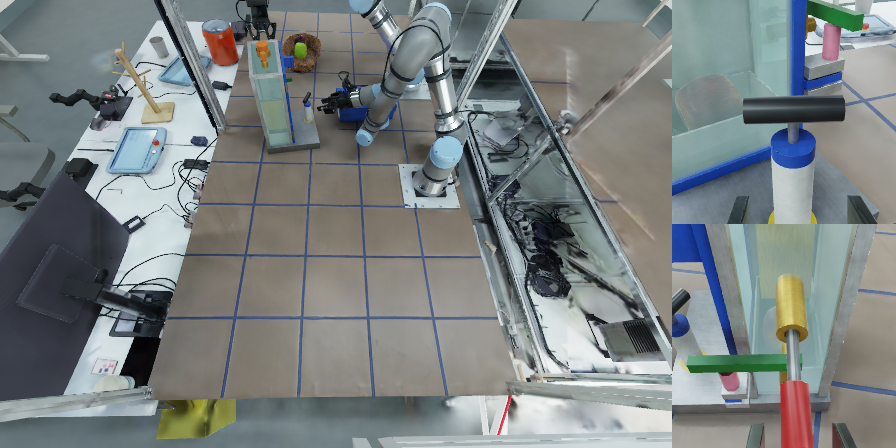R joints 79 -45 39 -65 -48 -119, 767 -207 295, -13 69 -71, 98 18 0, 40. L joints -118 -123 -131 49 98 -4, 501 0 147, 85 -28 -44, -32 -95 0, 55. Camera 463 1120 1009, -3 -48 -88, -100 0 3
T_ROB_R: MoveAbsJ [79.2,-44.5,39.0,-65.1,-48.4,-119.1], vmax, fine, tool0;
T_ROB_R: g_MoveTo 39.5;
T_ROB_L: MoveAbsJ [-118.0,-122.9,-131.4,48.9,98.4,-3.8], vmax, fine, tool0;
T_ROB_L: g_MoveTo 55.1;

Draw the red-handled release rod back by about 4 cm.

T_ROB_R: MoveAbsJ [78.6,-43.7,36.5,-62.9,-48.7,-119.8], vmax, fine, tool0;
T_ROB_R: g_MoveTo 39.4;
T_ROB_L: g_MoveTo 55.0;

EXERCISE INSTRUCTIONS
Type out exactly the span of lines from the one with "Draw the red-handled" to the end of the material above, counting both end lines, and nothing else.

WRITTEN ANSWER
Draw the red-handled release rod back by about 4 cm.

T_ROB_R: MoveAbsJ [78.6,-43.7,36.5,-62.9,-48.7,-119.8], vmax, fine, tool0;
T_ROB_R: g_MoveTo 39.4;
T_ROB_L: g_MoveTo 55.0;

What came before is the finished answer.